As the high tide of new year ushers in smarter ways of working, the trick is to learn to roll with the waves
It feels like just yesterday that I was mapping and setting my goals for 2020. It was going to be great. Twenty-Plenty. A strong contender for best year yet.
By February, some of my personal goals started showing tiny green shoots of promise. And just when I was about to reach the point where most personal goals fall by the wayside, March 2020 happened.
When people ask about my 2021 goals, I laugh maniacally. Who in their right mind would dare to map out 2021 after a year like 2020? My only goal for 2021 is not to freak out, or at least not before 8 am. Because that way lies madness.
Before the pandemic, like so many others in the vast ocean of corporate South Africa, I would spend my mornings trying to ride the waves and not get wiped out.
Get woken by alarm, snooze, snooze again, run to the shower, run to the fridge to find lunch, run for my train with my 2nd coffee of the day. And then, after all that rushing, one or two hours of nothingness on the rails.
Then came Covid-19 and things changed overnight.At first the directive was to work from home for the next few weeks, and let’s see how things go.
Now instead of one or two hours of nothingness on the train, my mornings would run like this: be startled awake at 4 am, open the Corona dashboard and obsess about the number of positive cases, go numb, and stumble to my desk to see what the business “pivoting” means for me today.
The workload came in waves. Some you could just about manage. Others knocked you upside-down and spat you out with a nice big lump of sand in your broeks. (Who decided to leave the gusset on a swimming costume open on the one side?)
We had monthly virtual motivational sessions, and one that really resonated was led by a business coach who specialises in mindful leadership and healthy resilience.
To cope with the upheaval of the pandemic, he recommended a clear switch from home to work and work to home.
He reminded us that before Covid-19, we commuted commuting and transitioned between home and work. We had time to empty our minds and brief ourselves for the day ahead. Now we don’t. It’s straight from bed to workstation for many, including me.

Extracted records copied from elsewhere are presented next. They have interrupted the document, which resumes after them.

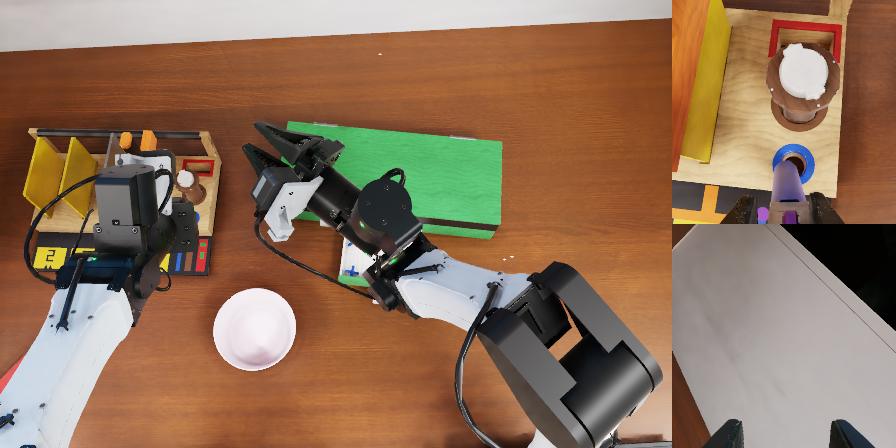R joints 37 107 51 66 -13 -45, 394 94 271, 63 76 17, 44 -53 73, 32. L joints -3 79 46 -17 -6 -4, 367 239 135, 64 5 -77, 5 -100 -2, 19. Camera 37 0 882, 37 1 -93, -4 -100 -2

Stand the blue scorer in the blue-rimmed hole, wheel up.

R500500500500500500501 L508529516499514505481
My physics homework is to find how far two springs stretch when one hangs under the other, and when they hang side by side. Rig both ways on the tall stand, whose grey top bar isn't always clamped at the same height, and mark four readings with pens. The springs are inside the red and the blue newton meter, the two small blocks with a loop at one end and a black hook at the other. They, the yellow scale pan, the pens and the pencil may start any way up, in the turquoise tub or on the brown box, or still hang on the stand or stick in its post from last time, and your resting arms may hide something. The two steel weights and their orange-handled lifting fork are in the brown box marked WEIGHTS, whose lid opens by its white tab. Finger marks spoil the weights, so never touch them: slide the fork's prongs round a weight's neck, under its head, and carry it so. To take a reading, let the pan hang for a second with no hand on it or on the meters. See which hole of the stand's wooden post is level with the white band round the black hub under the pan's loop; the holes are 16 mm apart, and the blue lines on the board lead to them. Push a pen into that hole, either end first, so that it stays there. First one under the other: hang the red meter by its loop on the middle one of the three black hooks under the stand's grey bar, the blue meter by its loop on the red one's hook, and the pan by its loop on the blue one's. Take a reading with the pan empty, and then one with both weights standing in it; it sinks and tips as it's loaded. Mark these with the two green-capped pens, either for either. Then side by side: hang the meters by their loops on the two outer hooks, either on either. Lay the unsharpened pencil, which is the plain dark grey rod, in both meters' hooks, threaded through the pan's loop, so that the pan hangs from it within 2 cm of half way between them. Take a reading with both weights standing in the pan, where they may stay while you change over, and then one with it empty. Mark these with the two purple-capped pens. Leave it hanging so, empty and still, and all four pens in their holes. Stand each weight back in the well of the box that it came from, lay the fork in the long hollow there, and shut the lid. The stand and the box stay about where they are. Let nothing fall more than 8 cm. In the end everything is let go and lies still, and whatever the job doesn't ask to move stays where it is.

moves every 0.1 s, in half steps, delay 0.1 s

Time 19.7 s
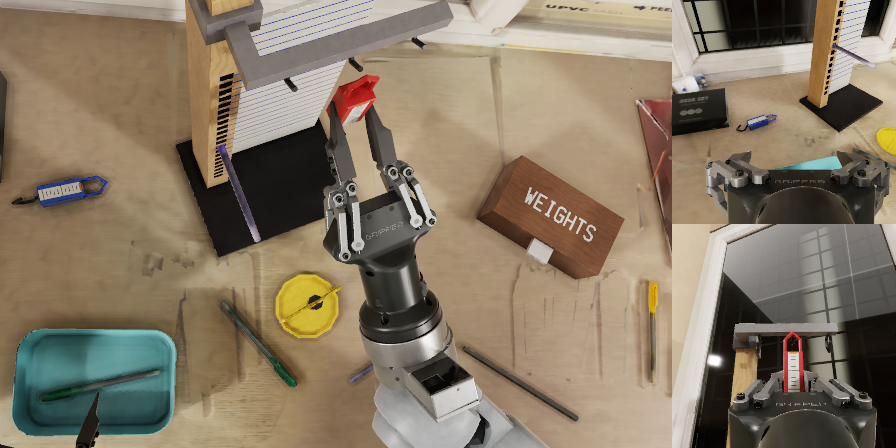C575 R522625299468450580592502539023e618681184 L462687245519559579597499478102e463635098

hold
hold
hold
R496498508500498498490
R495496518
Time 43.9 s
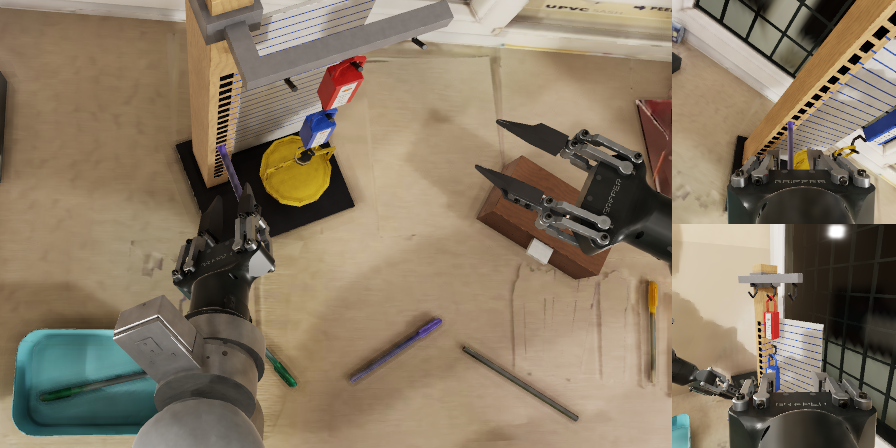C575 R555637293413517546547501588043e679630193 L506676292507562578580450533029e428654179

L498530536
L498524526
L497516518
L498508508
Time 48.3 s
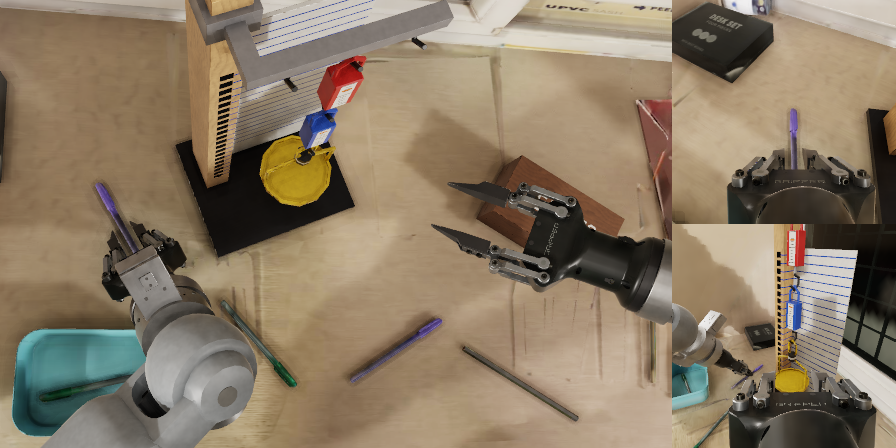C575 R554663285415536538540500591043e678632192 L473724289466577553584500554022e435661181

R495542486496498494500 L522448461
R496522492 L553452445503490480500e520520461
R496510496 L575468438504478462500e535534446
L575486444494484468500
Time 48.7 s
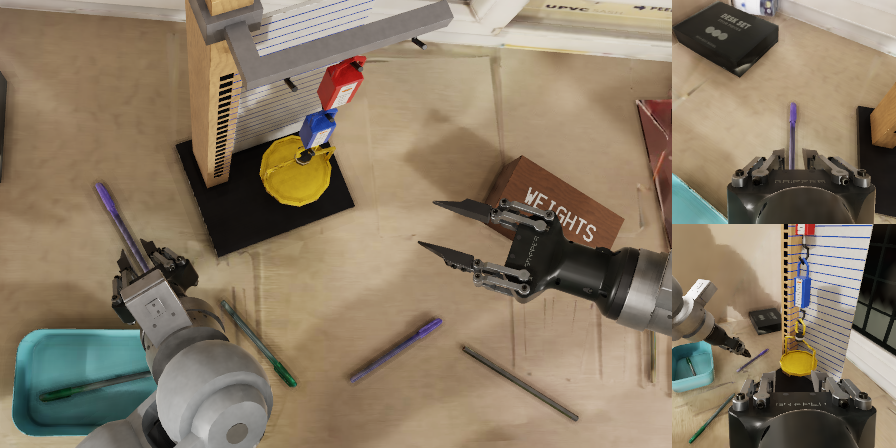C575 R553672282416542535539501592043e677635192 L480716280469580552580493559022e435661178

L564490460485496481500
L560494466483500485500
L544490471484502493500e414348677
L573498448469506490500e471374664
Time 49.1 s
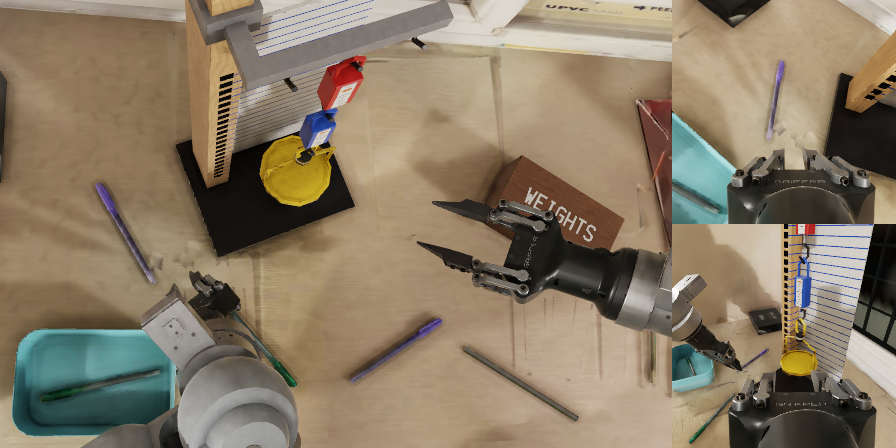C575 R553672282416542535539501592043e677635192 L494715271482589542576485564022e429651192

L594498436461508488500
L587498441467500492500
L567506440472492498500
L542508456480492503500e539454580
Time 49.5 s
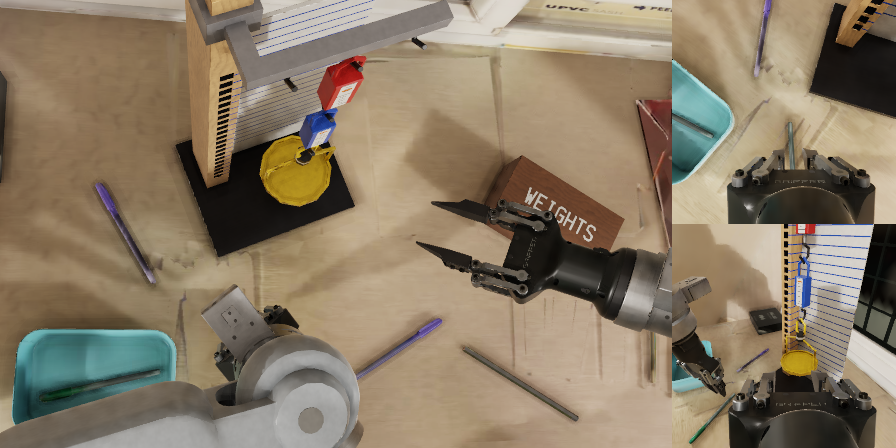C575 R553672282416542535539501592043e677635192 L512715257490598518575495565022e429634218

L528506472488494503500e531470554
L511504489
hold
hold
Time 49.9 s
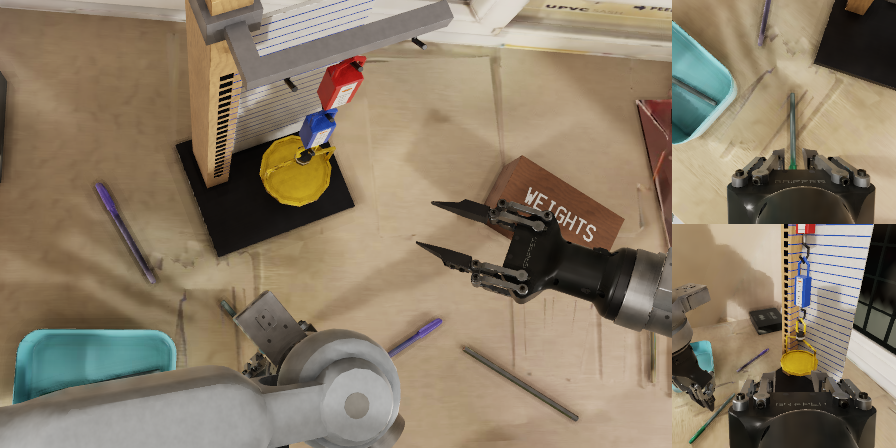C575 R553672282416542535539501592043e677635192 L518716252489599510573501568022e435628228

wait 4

After a restless night, I wake at 4 and overthink. Did I sanitise the left corner of that trolley? Did I leave my son’s school bag in the sun for long enough yesterday? Where did I put the used masks I left in the car?
Before I know it, I’m hunched over my laptop, like a T-Rex, furiously typing away. Then come up for breakfast sometime and a shower in between virtual meetings.
Resilience can be exhausting, the business coach said. We need to slow down and make space to be vulnerable. Being strong and resilient all the time is unsustainable. He was talking to a part of me that was obviously broken.
I’m lucky to live near the sea. I love early morning swims on weekends and holidays. I decided to make my “morning commute” a dip in the ocean or tidal pool. For my afternoon commute, I potter in the garden.
What a fabulous change it has been. Instead of hours of nothingness on the train, I now spend 30 to 45 minutes bobbing in the ocean and clearing my mind. The early morning swims are special.
On any given day, there are 10 to 15 people in the water. The unspoken rule is, we greet and talk on the shore and once in the water, your individual ritual takes over.
My ritual is bobbing until my body is used to the temperature, then diving under the waves, trying to spot landmarks across the bay while catching my breath.
No fretting and obsessing. Just being in the water and relying on muscle memory while my brain does absolutely nothing.
I’ve been trying this routine for a few weeks. While the work waves have not slowed down, I’m in a better mental space and am sleeping better.
Setting boundaries and having a new routine has been great. There have been big waves at work and home, but none that churned me out and left me with sand in my broeks. That’s all the win I need now.